Сейчас небольшая книга интересна, помимо собственно самих песен, полных модного во времена романтизма couleur locale, тремя обстоятельствами. Во-первых, разумеется, своим двуязычием. Во-вторых, особенным русским языком, освобожденным от гомеровской архаичности, но не утратившим гнедичевского своеобразия. И в-третьих, филологическим предисловием знатока нетрадиционных поэтических размеров и допушкинской поэзии Максима Амелина – главного редактора ОГИ.

Принц Шарль-Жозеф де Линь. «Переписка с русскими корреспондентами»

Издание подготовлено Ж. Веркрюйсом и А. Строевым

Пер. с фр. А. Строева, В. Мильчиной, Е. Гречаной, Д. Кондакова

М.: Новое литературное обозрение, 2022. — 576 с.

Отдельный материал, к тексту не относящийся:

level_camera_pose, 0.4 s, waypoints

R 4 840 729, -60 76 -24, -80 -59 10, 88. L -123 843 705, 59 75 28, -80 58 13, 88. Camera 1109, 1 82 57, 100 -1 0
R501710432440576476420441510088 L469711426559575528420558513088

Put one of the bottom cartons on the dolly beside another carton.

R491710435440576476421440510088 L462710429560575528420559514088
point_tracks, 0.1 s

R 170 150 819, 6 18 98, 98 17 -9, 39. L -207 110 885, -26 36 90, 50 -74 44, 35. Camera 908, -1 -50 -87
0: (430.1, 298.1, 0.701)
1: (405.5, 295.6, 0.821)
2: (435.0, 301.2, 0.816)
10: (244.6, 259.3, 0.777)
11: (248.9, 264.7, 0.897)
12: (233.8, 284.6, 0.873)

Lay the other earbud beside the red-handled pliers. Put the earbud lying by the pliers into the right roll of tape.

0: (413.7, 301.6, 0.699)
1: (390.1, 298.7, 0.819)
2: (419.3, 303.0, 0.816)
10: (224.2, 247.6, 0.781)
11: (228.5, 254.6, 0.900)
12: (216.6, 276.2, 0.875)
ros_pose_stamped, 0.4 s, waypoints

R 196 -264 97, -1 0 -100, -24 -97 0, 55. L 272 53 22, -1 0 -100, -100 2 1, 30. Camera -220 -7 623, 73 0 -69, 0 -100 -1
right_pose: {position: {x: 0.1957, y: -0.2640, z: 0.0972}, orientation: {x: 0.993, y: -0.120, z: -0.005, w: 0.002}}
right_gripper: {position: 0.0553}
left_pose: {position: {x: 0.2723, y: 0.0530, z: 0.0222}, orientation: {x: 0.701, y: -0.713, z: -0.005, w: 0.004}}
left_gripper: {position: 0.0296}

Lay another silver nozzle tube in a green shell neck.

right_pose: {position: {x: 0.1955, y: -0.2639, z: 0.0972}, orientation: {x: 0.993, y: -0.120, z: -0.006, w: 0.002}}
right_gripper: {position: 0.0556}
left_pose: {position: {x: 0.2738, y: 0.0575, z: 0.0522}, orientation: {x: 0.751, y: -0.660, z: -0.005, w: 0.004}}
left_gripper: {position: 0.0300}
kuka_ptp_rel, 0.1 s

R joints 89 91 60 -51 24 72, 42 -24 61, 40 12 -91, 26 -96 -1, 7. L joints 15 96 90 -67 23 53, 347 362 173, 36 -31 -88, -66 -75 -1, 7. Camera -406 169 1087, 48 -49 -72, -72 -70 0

Князь Шарль-Жозеф де Линь (1735–1814), вошедший в русский библиографический обиход под буквалистским титулом «принц», – порождение и высшее воплощение Галантного века. Недаром даже умер он прямо во время Венского конгресса, этот самый Ancien Régime окончательно похоронившего. Успев пошутить напоследок, что собравшемуся блестящему обществу недостает лишь зрелища пышных похорон – но он, князь де Линь, устранит это маленькое недоразумение. Представитель древнейшего феодального рода, давно отстраненного от вершин реальной власти, он служил там, сям, в том числе, разумеется, и в России. В то время для европейского аристократа или авантюриста, желающего казаться аристократом (как Казанова, о старости которого де Линь тоже успел оставить несколько проникновенных страниц), провести некоторое время на службе в России было так же предсказуемо, как для современного топ-менеджера провести несколько лет в Юго-Восточной Азии: далеко и непонятно, но бешено платят за один только европейский лоск.

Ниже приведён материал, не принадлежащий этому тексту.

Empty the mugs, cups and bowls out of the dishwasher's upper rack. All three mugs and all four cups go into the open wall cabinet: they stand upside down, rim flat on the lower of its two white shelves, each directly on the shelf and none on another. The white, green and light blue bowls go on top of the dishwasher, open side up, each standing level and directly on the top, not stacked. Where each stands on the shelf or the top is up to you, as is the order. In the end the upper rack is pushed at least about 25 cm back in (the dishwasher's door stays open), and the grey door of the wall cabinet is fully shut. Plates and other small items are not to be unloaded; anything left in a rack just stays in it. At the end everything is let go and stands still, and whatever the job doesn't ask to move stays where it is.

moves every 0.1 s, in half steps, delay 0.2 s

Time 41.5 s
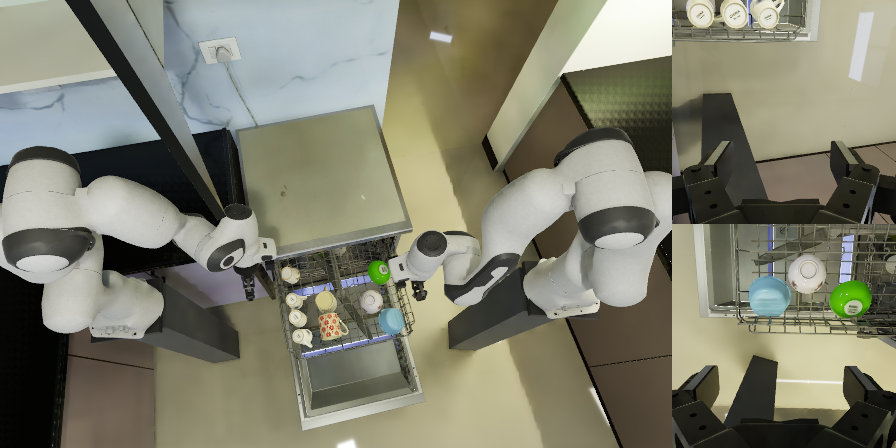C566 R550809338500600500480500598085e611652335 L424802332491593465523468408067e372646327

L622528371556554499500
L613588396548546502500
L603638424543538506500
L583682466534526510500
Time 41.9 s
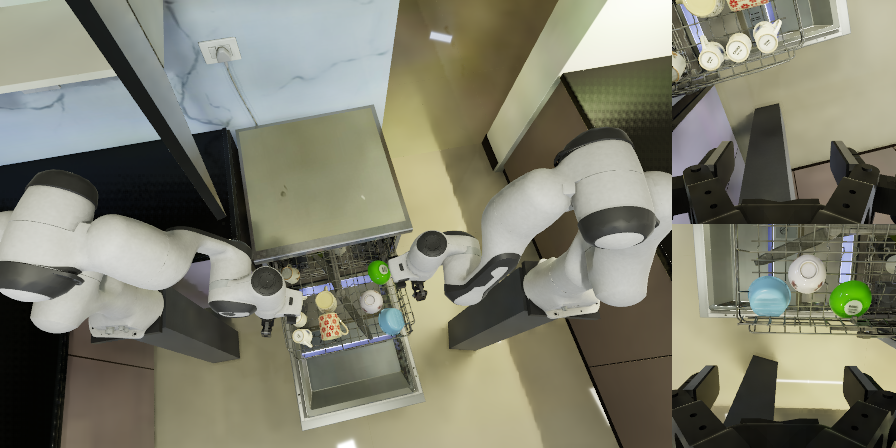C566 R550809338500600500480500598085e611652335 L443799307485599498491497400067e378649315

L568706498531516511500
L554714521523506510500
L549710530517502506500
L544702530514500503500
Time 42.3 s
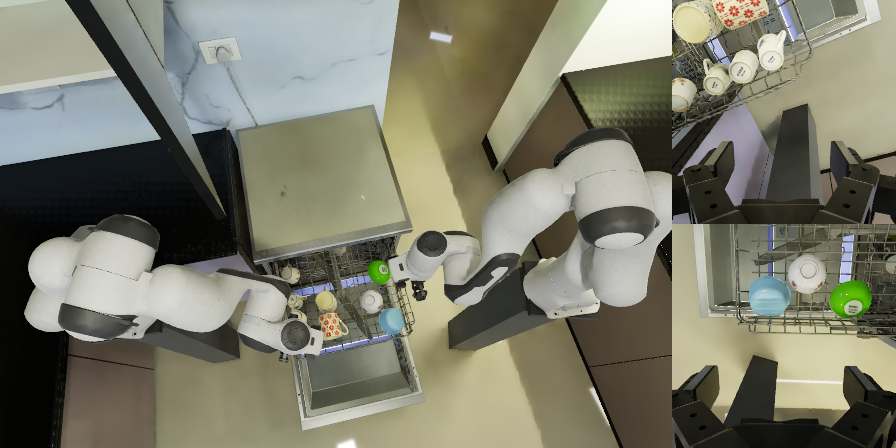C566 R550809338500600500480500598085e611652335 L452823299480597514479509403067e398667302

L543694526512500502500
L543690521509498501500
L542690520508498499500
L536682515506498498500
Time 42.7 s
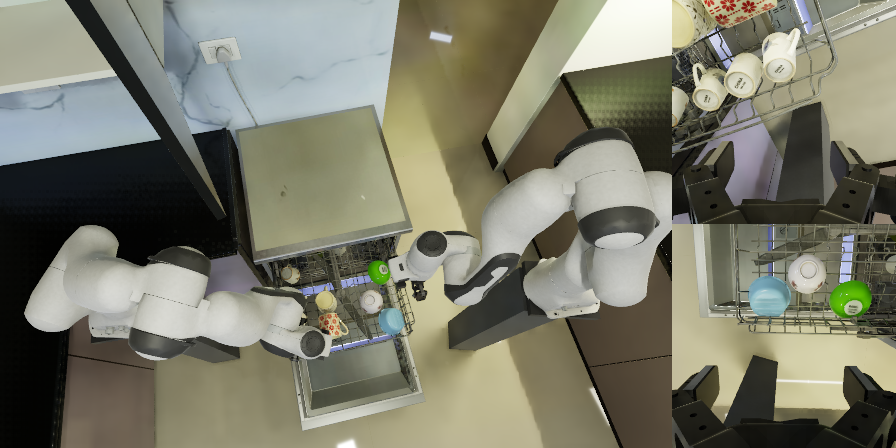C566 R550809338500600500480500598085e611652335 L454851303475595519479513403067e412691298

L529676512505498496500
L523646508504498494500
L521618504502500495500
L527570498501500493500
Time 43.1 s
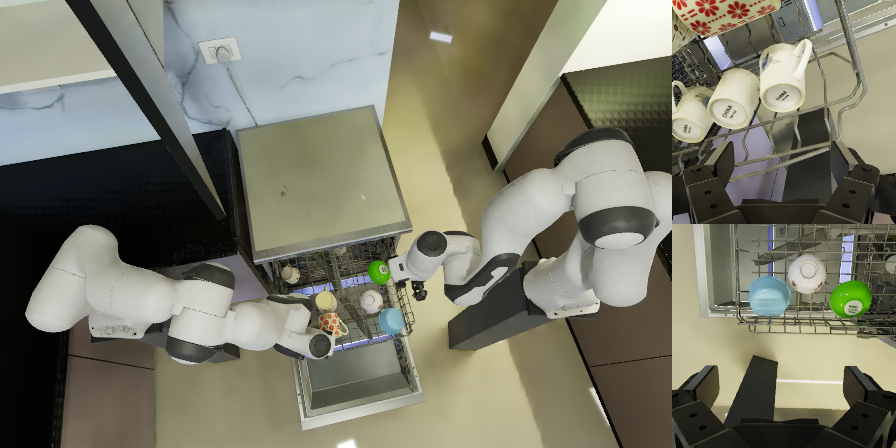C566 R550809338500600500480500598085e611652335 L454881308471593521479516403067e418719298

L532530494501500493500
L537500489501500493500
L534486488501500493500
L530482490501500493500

А им-то де Линь обладал сполна. И, не будучи оригинальным писателем и мыслителем, а «всего лишь» умелым дипломатом и опытным царедворцем (и боевым генералом!), оставил 34 тома своих «записок», в которые он включал и письма – сильно, впрочем, отредактированные самим автором при подготовке к печати. А порою и просто придуманные задним числом, как письма к Екатерине – с которой и с ближайшим окружением которой он, впрочем, действительно интенсивно переписывался и общался лично во время ее путешествия в Крым в 1787 году. Одного этого должно быть достаточно для возбуждения любопытства к письмам де Линя. Немного перефразируя Пушкина, можно сказать, что историческая страница, на которой встречаются имена Екатерины, Румянцова, Потёмкина, Суворова, Разумовского, Павла, не должна быть затеряна для потомства.

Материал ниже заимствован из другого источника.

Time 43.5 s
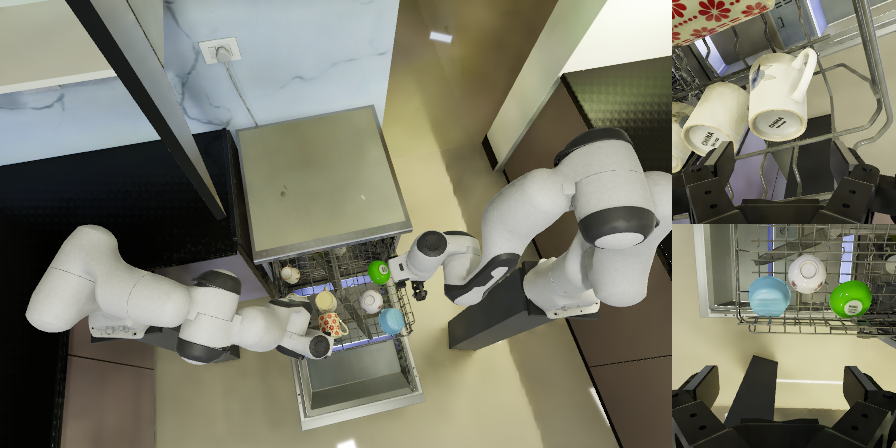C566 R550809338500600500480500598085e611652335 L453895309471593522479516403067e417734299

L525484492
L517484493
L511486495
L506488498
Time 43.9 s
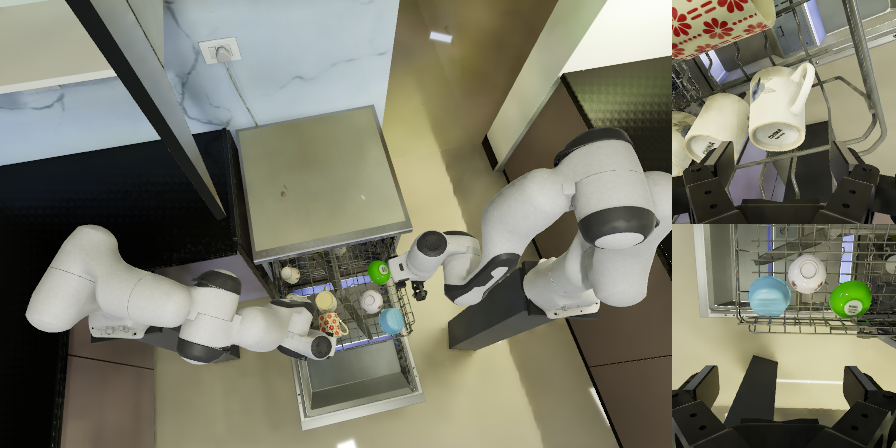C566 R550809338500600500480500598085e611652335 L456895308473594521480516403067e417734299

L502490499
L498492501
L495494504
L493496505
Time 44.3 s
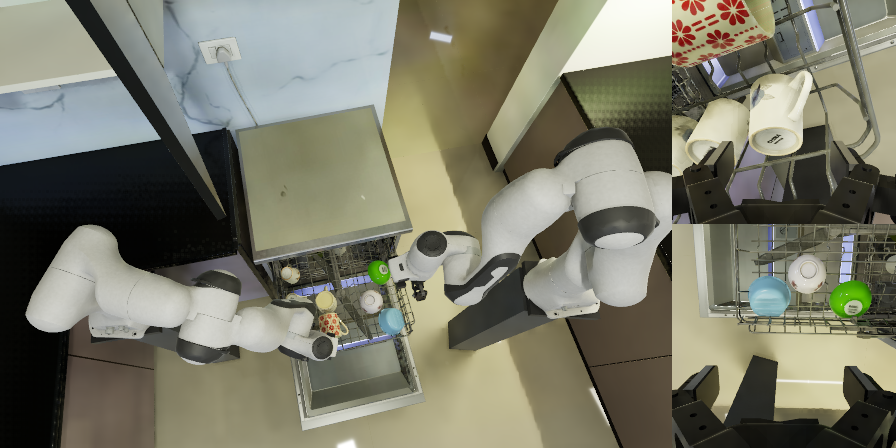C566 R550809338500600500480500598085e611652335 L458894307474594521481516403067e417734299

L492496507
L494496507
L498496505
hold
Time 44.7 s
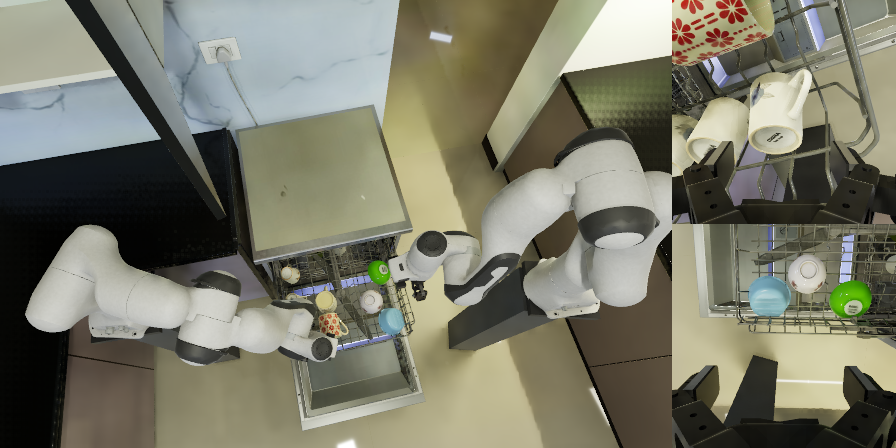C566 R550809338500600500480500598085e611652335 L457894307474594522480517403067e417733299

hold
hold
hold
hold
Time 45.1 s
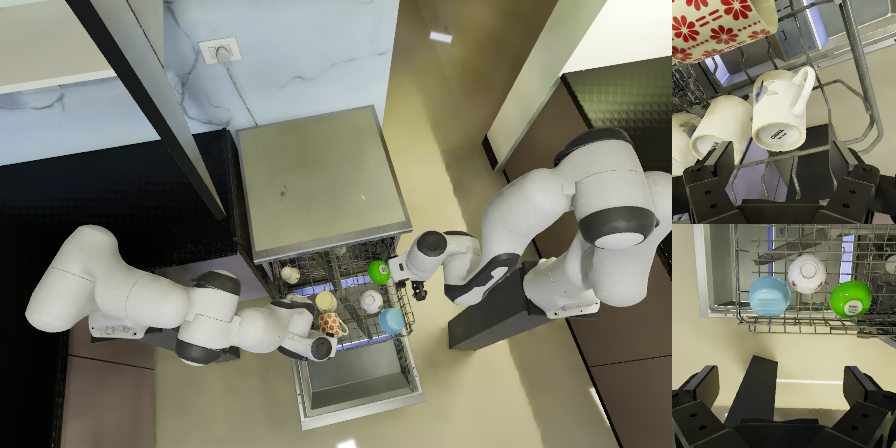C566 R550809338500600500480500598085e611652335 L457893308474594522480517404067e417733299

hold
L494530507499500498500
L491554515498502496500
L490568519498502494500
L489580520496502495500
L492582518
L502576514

Но кроме того, письма хороши и как своеобразная литература. Так, эпистолы весьма уже зрелого князя к княгине Долгорукой, которая моложе его на добрые тридцать лет, полны вычурной, но нешуточной страсти: «Будь Вы рядом, я бы не заставлял стенать ни печатный станок, ни читателей…» – пишет он. И позже добавляет еще более определенно: «Став для меня мачехой в том, что касается славы или богатства, фортуна не лишила меня тех даров, кои другие скорее утрачивают: я имею в виду чувствительность. Приезжайте и посмотрите, бахвалюсь ли я».

И еще.

В 1806–1809 гг. двадцатилетний дипломат Сергей Уваров, прикомандированный к русскому посольству в Вене, «не остался равнодушным», как деликатно пишут во вступлении Жером Веркрюйс и Александр Строев, к обаянию семидесятилетнего «чаровника Европы». И, как бывает при такой разности в летах, тесное общение было скорее интеллектуальным, чем плотским. О чем не стоило бы упоминать, если бы речь не шла о том самом Сергее Уварове, что выдвинул тридцать лет спустя знаменитую триаду «Самодержавие – православие – народность». Не обязательно полностью разделять утверждение составителей, что «вместе с госпожой де Сталь он [де Линь] сформировал ум юноши, ставшего затем идеологом царствования Николая I», но трудно не согласиться, что ответ на риторический вопрос «откуда что берётся?!..» бывает порой неожиданным.